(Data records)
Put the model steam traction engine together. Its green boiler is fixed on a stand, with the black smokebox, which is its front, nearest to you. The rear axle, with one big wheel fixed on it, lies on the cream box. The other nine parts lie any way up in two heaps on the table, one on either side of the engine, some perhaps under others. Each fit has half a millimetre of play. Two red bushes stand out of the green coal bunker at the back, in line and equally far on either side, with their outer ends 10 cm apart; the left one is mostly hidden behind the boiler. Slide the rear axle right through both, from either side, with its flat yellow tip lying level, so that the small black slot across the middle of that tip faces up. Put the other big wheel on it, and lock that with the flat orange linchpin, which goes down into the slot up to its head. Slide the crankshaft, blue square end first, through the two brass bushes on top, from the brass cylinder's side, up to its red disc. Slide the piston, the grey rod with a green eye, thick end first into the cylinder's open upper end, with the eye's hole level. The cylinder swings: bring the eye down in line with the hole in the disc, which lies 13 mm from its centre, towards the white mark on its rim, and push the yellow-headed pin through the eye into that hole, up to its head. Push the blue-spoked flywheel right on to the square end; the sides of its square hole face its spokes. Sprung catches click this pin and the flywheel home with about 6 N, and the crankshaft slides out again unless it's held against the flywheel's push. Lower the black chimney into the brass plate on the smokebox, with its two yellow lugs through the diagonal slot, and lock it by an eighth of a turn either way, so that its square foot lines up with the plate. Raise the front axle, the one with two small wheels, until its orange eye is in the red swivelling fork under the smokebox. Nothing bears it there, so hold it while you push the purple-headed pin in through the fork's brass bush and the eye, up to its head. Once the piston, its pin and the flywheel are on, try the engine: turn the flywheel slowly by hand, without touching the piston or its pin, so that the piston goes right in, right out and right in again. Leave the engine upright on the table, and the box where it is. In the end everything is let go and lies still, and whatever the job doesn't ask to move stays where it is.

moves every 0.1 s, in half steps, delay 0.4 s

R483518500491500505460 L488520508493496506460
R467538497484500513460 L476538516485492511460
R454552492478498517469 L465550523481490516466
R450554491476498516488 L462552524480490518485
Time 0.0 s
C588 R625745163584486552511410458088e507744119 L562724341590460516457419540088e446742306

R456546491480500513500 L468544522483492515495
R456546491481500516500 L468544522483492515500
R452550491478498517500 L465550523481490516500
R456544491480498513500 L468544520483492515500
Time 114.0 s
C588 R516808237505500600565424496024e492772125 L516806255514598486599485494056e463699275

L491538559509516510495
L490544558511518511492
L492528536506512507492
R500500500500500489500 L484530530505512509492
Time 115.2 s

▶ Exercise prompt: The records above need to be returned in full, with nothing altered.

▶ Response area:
Put the model steam traction engine together. Its green boiler is fixed on a stand, with the black smokebox, which is its front, nearest to you. The rear axle, with one big wheel fixed on it, lies on the cream box. The other nine parts lie any way up in two heaps on the table, one on either side of the engine, some perhaps under others. Each fit has half a millimetre of play. Two red bushes stand out of the green coal bunker at the back, in line and equally far on either side, with their outer ends 10 cm apart; the left one is mostly hidden behind the boiler. Slide the rear axle right through both, from either side, with its flat yellow tip lying level, so that the small black slot across the middle of that tip faces up. Put the other big wheel on it, and lock that with the flat orange linchpin, which goes down into the slot up to its head. Slide the crankshaft, blue square end first, through the two brass bushes on top, from the brass cylinder's side, up to its red disc. Slide the piston, the grey rod with a green eye, thick end first into the cylinder's open upper end, with the eye's hole level. The cylinder swings: bring the eye down in line with the hole in the disc, which lies 13 mm from its centre, towards the white mark on its rim, and push the yellow-headed pin through the eye into that hole, up to its head. Push the blue-spoked flywheel right on to the square end; the sides of its square hole face its spokes. Sprung catches click this pin and the flywheel home with about 6 N, and the crankshaft slides out again unless it's held against the flywheel's push. Lower the black chimney into the brass plate on the smokebox, with its two yellow lugs through the diagonal slot, and lock it by an eighth of a turn either way, so that its square foot lines up with the plate. Raise the front axle, the one with two small wheels, until its orange eye is in the red swivelling fork under the smokebox. Nothing bears it there, so hold it while you push the purple-headed pin in through the fork's brass bush and the eye, up to its head. Once the piston, its pin and the flywheel are on, try the engine: turn the flywheel slowly by hand, without touching the piston or its pin, so that the piston goes right in, right out and right in again. Leave the engine upright on the table, and the box where it is. In the end everything is let go and lies still, and whatever the job doesn't ask to move stays where it is.

moves every 0.1 s, in half steps, delay 0.4 s

R483518500491500505460 L488520508493496506460
R467538497484500513460 L476538516485492511460
R454552492478498517469 L465550523481490516466
R450554491476498516488 L462552524480490518485
Time 0.0 s
C588 R625745163584486552511410458088e507744119 L562724341590460516457419540088e446742306

R456546491480500513500 L468544522483492515495
R456546491481500516500 L468544522483492515500
R452550491478498517500 L465550523481490516500
R456544491480498513500 L468544520483492515500
Time 114.0 s
C588 R516808237505500600565424496024e492772125 L516806255514598486599485494056e463699275

L491538559509516510495
L490544558511518511492
L492528536506512507492
R500500500500500489500 L484530530505512509492
Time 115.2 s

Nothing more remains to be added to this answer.